Поехали мы не одни. Хороших людей собрался целый обоз. Не все крестьяне были одного духа; были между ними и очень хорошие люди. Многие из бунтовщиков продолжали повторять: „пусть Петр Матвеич вернется – мы ему брюхо балахоном распустим!“ Но другие дворовые и крестьяне удалялись от подобной дерзости и не желали даже и оставаться в Смоленской губернии при виде таких безпорядков и в ожидании неприятеля. Таким образом, тронулись мы большим обозом в путь к Медынскому уезду.
Пришлось нам вскоре встретиться и с Французами.

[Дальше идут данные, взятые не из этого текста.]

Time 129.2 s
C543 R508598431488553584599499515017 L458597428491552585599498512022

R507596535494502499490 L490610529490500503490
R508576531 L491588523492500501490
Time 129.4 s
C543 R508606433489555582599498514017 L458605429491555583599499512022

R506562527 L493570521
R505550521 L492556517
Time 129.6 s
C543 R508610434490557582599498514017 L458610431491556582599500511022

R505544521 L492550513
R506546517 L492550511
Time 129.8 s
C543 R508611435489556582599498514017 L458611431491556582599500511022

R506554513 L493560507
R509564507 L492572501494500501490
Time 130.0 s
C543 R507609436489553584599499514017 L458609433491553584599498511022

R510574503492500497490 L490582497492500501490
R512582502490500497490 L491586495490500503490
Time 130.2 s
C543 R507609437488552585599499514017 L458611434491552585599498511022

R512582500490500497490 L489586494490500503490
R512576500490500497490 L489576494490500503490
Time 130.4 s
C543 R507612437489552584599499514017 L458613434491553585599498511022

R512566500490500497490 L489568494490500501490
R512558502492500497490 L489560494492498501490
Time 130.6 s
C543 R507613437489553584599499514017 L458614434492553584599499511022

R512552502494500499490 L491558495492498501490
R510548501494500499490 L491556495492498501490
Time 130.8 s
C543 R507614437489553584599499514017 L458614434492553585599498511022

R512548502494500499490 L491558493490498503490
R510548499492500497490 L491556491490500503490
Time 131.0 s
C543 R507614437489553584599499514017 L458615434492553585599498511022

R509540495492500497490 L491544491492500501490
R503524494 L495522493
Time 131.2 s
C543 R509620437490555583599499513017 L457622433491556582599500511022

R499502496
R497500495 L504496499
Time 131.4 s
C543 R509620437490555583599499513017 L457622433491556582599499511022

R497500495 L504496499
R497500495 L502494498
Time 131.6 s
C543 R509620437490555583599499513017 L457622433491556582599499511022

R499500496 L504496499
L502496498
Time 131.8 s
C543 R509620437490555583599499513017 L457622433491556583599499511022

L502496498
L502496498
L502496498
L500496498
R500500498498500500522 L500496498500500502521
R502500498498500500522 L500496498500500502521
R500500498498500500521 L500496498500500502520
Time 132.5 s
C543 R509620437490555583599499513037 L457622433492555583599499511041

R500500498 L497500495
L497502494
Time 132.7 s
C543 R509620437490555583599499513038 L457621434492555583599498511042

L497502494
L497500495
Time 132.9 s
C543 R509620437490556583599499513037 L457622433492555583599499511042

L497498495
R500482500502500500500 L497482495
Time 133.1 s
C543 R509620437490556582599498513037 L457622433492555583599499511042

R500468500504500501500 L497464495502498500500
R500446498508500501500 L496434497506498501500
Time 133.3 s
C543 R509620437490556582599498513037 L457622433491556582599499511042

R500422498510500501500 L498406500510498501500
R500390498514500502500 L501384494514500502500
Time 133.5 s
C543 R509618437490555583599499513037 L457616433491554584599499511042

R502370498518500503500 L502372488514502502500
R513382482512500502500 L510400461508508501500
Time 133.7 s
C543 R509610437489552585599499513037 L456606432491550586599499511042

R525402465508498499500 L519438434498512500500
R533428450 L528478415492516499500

Сколько мы ехали – не помню; только остановились под вечер на лужочке, у рощи какой-то, лошадей покормить и сами поужинать. Слышно было, что неприятель близко. У людей наших у всех были топоры и ножи, а кой у кого даже и ружья; хоть и плохие, а ружья.
Ехал с нами наш кузнец, тоже крепостной Петра Матвеевича, охотник, стрелок довольно хороший; ружье у него было старое; кой-как сам его вычинил, зарядил и пороху на полку насыпал.
Поставили мы телеги в кучу; лошадей пустили на траву, а сами ужин варить.
Ну, варят ужин. А мы, дети, играть.
Вдруг как выскочит из рощи всадник на сером в яблоках коне... Красивый белокурый мужчина, молодец в мундире. Остановился, лошадь (картина просто!) так под ним и играет! А на груди у самого, я помню, золото блестит... Так прекрасно!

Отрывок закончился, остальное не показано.